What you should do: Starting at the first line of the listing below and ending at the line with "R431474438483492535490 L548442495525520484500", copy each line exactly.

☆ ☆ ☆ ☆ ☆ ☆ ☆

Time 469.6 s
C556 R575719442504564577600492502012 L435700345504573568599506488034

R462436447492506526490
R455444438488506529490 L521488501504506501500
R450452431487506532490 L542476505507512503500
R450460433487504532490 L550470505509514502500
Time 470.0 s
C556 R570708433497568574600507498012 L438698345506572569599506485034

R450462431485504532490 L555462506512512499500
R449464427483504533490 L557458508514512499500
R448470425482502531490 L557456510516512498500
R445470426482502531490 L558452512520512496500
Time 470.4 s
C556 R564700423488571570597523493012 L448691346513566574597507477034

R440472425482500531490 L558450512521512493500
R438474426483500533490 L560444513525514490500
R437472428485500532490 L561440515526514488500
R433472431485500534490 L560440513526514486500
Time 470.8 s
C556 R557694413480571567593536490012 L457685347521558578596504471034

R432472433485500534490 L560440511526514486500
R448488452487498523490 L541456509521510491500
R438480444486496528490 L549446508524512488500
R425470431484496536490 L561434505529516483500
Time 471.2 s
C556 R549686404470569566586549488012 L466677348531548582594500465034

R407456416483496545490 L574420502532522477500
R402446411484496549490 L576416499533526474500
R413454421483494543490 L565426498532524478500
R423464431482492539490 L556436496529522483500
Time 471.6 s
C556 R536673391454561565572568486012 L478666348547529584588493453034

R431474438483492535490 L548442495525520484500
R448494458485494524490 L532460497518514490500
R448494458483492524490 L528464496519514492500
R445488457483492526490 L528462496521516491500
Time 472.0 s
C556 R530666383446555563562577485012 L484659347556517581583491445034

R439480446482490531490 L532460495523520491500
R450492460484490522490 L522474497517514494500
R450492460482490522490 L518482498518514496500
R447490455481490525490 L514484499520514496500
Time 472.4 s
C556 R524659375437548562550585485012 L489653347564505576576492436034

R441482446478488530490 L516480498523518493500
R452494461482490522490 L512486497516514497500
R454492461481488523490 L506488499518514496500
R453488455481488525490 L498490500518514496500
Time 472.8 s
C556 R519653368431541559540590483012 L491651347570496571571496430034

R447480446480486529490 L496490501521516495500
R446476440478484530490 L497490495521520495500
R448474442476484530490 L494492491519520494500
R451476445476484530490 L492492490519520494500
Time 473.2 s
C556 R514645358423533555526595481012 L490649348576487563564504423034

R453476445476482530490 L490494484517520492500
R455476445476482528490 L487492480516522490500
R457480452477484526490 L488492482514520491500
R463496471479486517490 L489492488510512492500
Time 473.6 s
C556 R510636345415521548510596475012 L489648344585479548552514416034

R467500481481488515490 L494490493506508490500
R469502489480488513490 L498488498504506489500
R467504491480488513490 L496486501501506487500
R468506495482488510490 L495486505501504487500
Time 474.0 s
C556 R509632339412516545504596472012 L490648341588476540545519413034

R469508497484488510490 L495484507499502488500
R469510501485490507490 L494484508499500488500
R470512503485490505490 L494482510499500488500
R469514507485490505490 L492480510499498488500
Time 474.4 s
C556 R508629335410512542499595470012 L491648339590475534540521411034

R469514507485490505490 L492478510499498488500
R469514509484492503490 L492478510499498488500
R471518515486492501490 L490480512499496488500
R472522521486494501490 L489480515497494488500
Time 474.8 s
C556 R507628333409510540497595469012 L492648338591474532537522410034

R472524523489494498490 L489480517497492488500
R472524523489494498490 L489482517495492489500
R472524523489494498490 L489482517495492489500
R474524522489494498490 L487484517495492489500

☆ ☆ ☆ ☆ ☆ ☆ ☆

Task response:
Time 469.6 s
C556 R575719442504564577600492502012 L435700345504573568599506488034

R462436447492506526490
R455444438488506529490 L521488501504506501500
R450452431487506532490 L542476505507512503500
R450460433487504532490 L550470505509514502500
Time 470.0 s
C556 R570708433497568574600507498012 L438698345506572569599506485034

R450462431485504532490 L555462506512512499500
R449464427483504533490 L557458508514512499500
R448470425482502531490 L557456510516512498500
R445470426482502531490 L558452512520512496500
Time 470.4 s
C556 R564700423488571570597523493012 L448691346513566574597507477034

R440472425482500531490 L558450512521512493500
R438474426483500533490 L560444513525514490500
R437472428485500532490 L561440515526514488500
R433472431485500534490 L560440513526514486500
Time 470.8 s
C556 R557694413480571567593536490012 L457685347521558578596504471034

R432472433485500534490 L560440511526514486500
R448488452487498523490 L541456509521510491500
R438480444486496528490 L549446508524512488500
R425470431484496536490 L561434505529516483500
Time 471.2 s
C556 R549686404470569566586549488012 L466677348531548582594500465034

R407456416483496545490 L574420502532522477500
R402446411484496549490 L576416499533526474500
R413454421483494543490 L565426498532524478500
R423464431482492539490 L556436496529522483500
Time 471.6 s
C556 R536673391454561565572568486012 L478666348547529584588493453034

R431474438483492535490 L548442495525520484500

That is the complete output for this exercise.